Der Oberste Gerichtshof des Vereinigten Königreichs hatte zuvor über einen früheren Vertrag geurteilt, dass dieser gegen internationale Menschenrechtsgesetze verstößt. Die Regierung blieb aber zuversichtlich, ein Abkommen abschließen zu können, das die Bedenken des Gerichts aufgreift. Ruanda darf nun nach dem neuen Gesetz keine Asylbewerber in ein Land abschieben, in dem ihr Leben oder ihre Freiheit bedroht sind. Außerdem soll es einen Kontrollausschuss für Beschwerden sowie eine neue Berufungsinstanz gegen Abschiebungen geben.

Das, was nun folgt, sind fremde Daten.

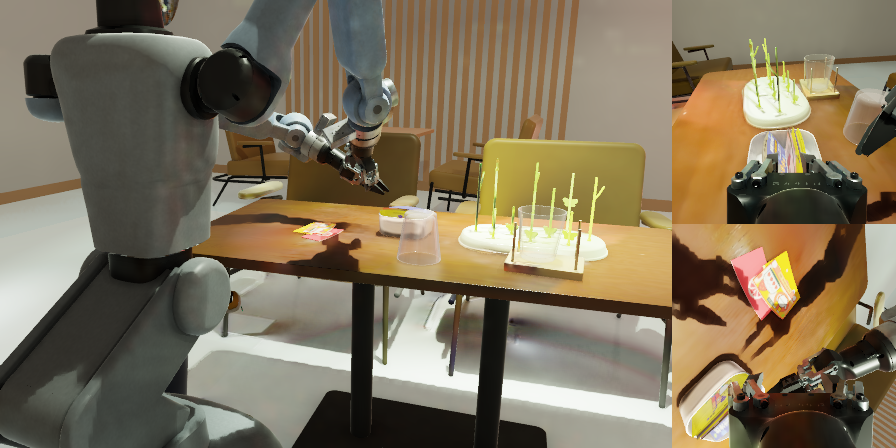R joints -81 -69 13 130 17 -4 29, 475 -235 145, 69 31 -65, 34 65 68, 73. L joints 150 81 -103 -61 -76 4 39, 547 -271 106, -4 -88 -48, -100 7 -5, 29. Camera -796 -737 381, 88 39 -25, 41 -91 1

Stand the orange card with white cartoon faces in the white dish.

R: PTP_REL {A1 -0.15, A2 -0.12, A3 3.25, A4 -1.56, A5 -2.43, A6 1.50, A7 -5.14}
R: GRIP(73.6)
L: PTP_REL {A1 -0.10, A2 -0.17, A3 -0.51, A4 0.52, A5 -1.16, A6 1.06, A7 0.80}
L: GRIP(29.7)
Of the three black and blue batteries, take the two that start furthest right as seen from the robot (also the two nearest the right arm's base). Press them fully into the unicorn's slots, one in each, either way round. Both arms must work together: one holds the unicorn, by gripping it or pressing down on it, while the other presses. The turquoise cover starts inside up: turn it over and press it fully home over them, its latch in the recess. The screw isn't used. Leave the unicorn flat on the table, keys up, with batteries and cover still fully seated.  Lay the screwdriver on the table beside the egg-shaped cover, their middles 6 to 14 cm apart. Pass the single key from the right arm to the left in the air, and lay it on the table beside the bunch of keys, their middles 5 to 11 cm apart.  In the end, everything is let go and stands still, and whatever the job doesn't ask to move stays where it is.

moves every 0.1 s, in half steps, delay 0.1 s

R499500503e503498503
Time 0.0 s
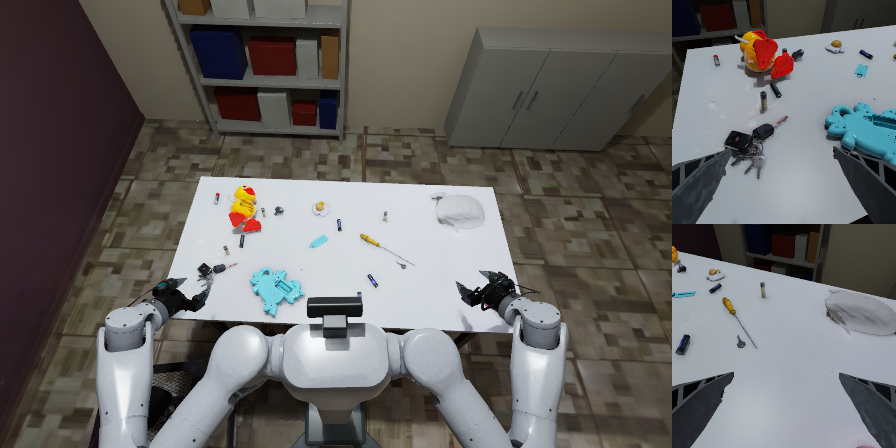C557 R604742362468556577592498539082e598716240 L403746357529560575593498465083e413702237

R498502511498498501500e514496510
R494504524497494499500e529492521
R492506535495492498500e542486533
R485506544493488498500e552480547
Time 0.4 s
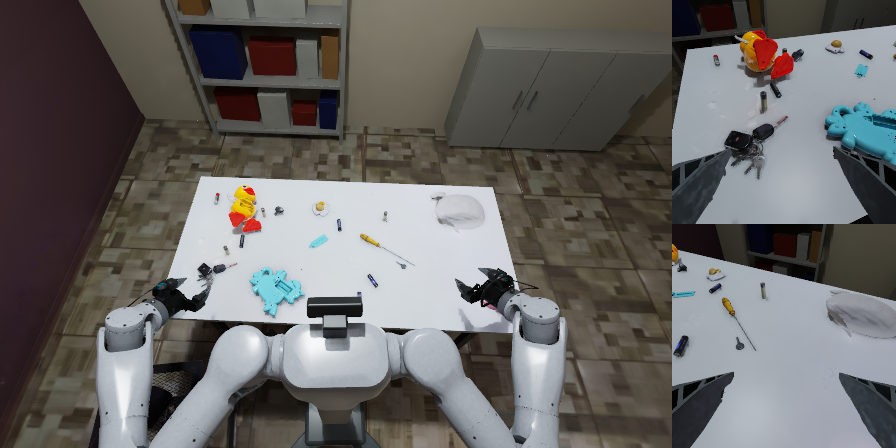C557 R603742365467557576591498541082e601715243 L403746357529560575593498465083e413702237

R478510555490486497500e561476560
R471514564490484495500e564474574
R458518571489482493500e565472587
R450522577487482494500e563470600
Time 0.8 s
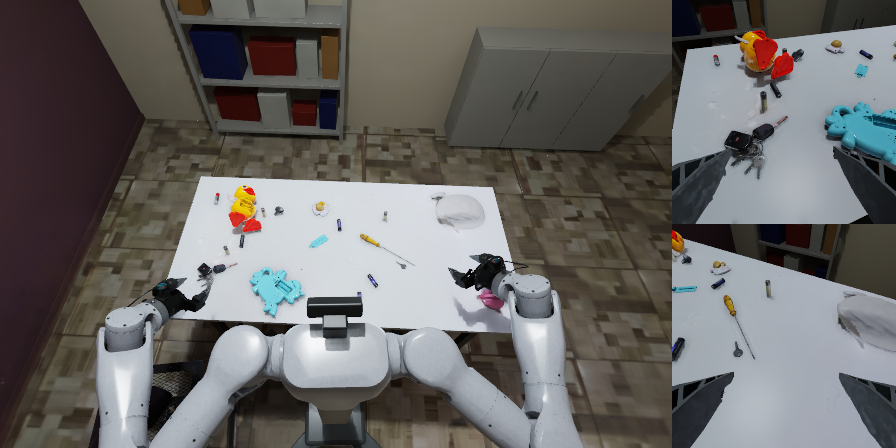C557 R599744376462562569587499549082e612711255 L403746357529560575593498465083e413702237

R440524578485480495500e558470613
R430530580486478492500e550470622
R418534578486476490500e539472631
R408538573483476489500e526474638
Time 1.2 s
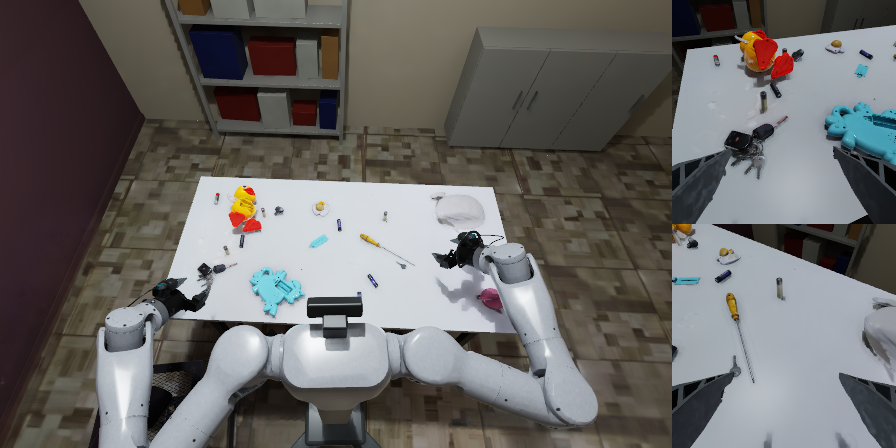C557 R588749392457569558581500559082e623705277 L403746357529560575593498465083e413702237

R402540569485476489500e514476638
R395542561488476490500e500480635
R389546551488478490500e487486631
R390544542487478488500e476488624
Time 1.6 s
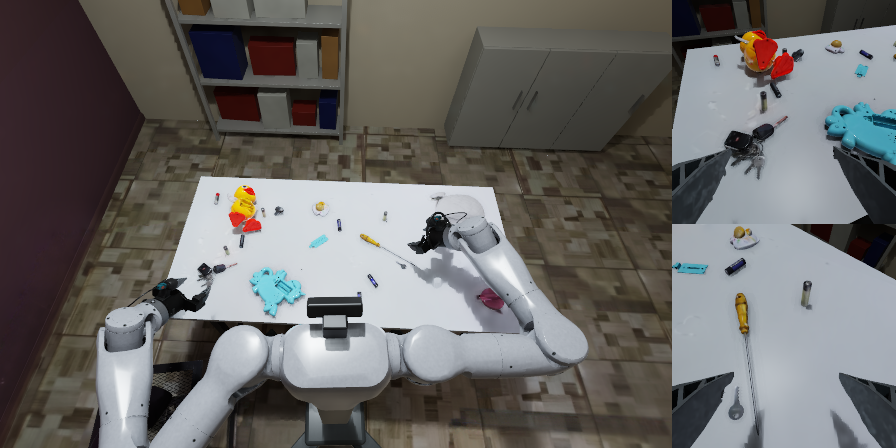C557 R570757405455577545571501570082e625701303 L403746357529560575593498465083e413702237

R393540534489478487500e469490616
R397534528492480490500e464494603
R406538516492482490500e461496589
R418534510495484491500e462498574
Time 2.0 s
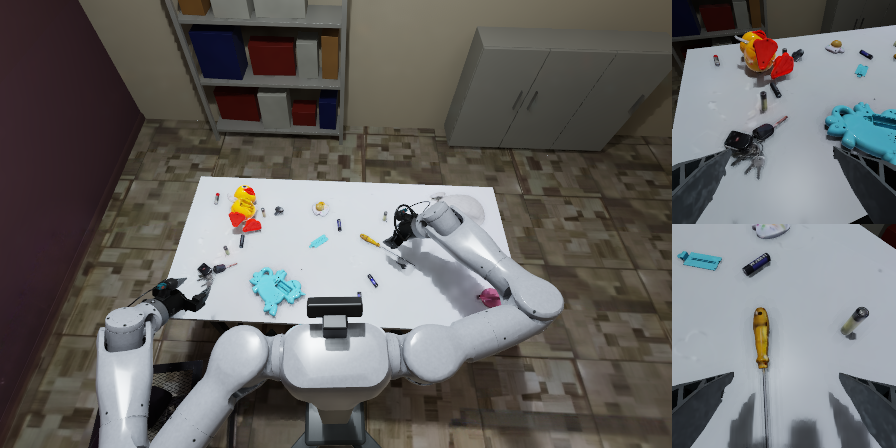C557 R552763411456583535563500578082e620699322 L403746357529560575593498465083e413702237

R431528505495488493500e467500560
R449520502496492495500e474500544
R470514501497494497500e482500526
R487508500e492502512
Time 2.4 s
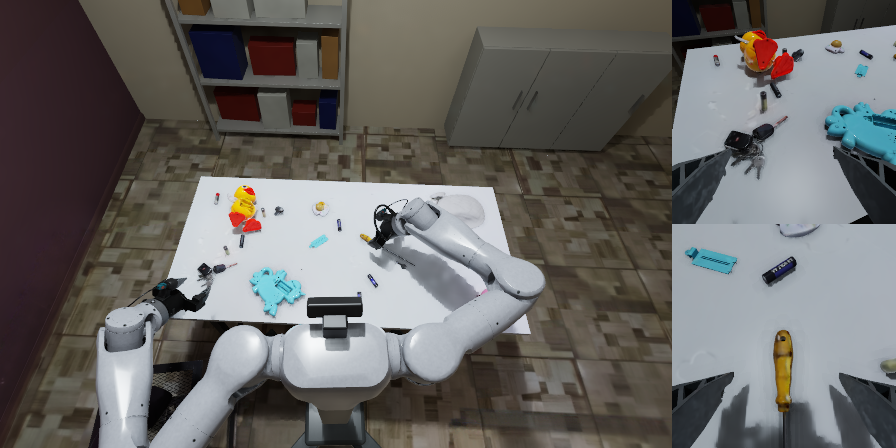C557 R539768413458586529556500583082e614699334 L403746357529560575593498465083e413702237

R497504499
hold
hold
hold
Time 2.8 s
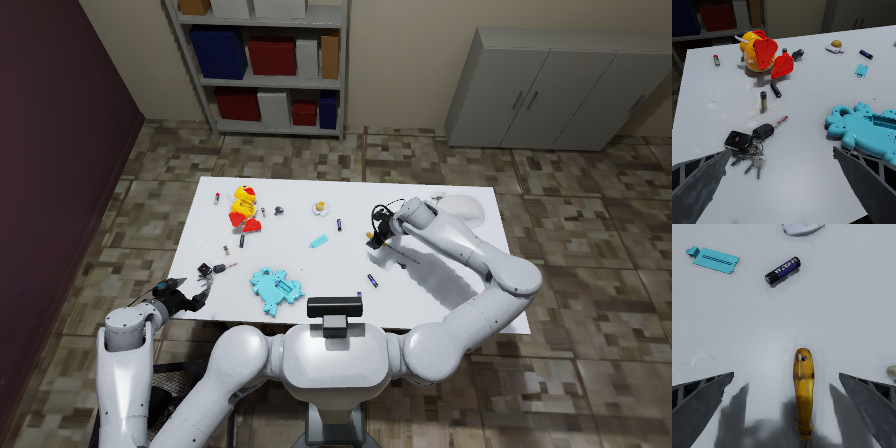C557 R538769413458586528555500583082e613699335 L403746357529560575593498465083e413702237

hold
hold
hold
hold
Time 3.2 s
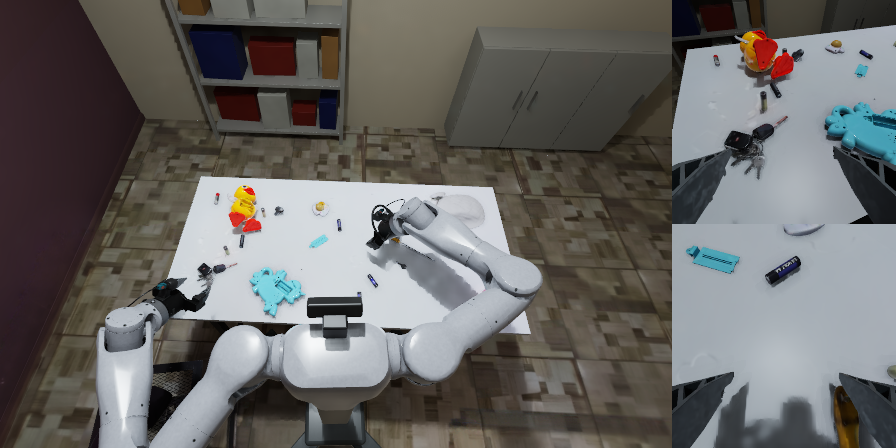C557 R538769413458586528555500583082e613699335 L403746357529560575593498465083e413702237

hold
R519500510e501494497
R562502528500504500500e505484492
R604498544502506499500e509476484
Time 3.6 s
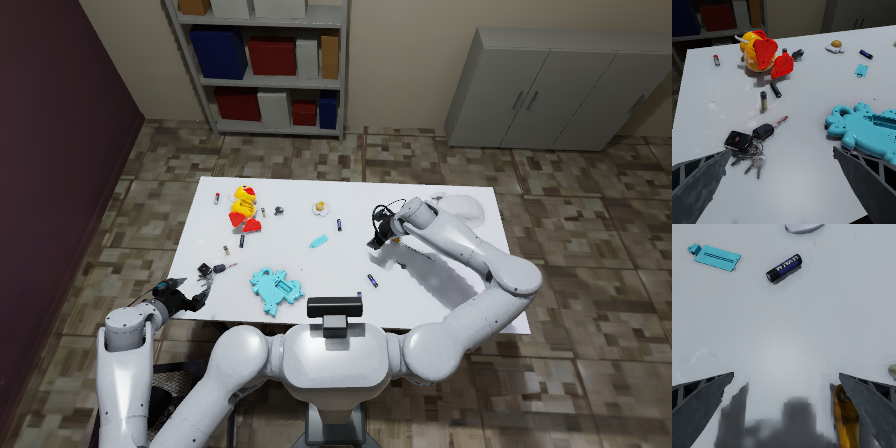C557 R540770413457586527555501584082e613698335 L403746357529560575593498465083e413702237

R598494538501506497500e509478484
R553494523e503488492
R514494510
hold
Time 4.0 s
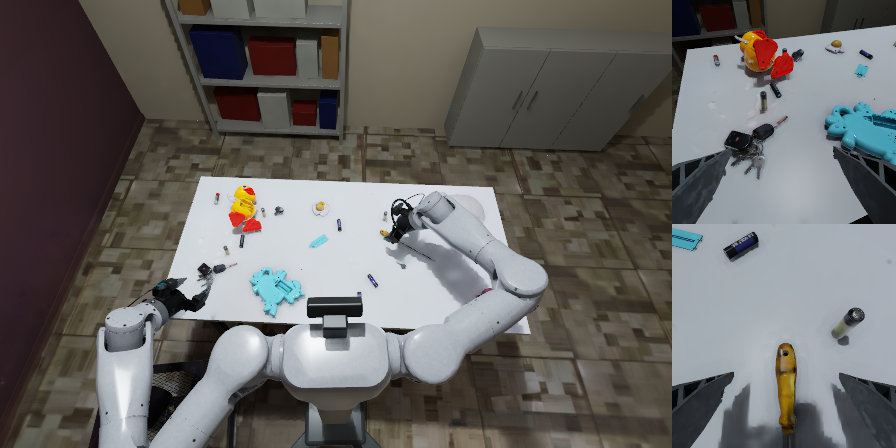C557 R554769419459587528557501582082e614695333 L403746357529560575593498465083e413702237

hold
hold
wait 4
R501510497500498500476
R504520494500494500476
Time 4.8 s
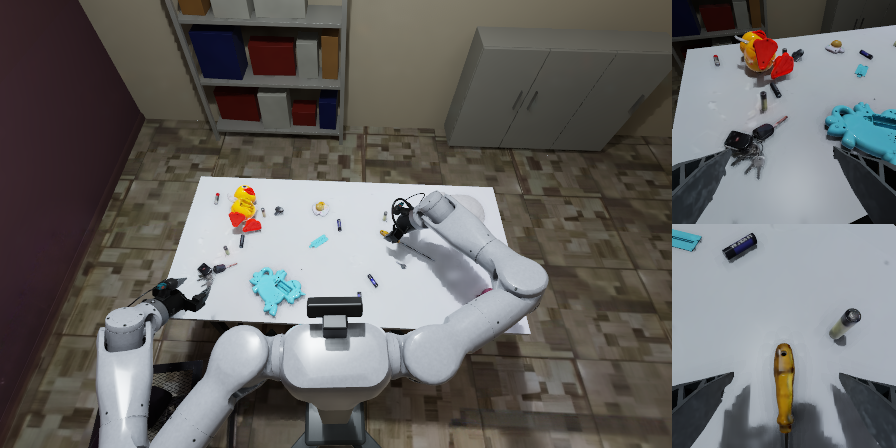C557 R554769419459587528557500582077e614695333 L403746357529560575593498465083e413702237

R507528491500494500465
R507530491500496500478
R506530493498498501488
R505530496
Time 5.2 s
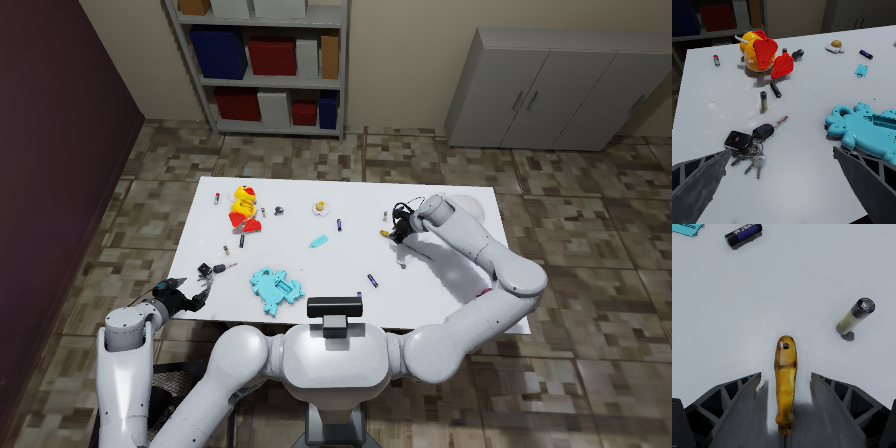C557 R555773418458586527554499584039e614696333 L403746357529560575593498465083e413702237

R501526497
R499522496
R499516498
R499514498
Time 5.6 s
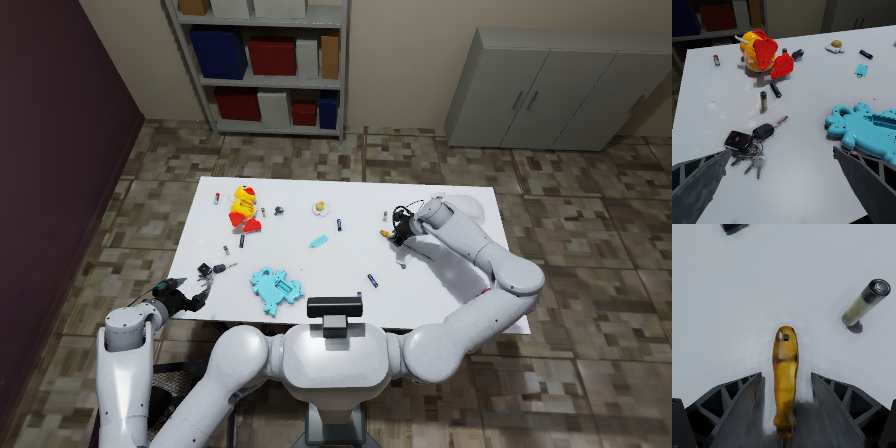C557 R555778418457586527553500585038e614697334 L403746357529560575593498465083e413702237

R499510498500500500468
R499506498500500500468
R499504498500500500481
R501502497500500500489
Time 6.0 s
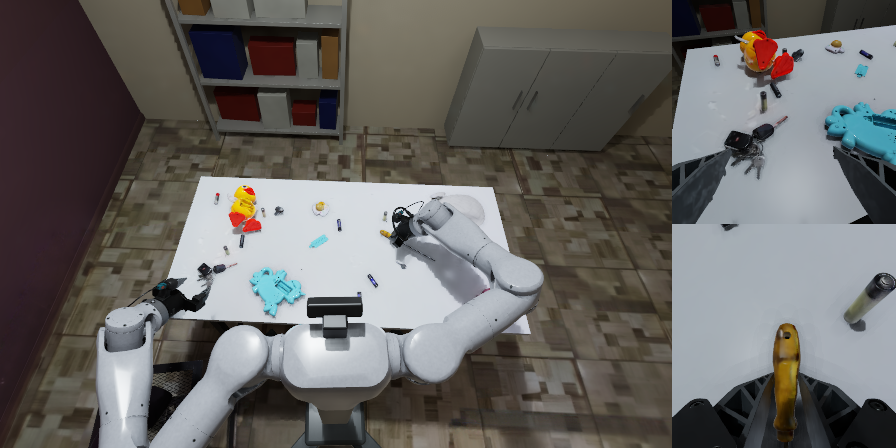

UNHCR: Verletzung der Genfer Flüchtlingskonvention

Das Vorhaben der Regierung Sunak stößt dennoch weiterhin auf massive Kritik von Menschenrechtsorganisationen wie auch des Flüchtlingshilfswerks der Vereinten Nationen (UNHCR). Sie sehen darin eine Verletzung internationaler Vereinbarungen, darunter auch der Genfer Flüchtlingskonvention. Dass die Regierung sich per Gesetz über Gerichte stellen will, verstoße zudem gegen die Gewaltenteilung. Auch britische Menschenrechtsgesetze würden mit dem neuen Gesetz ignoriert und umgangen, hieß es weiter.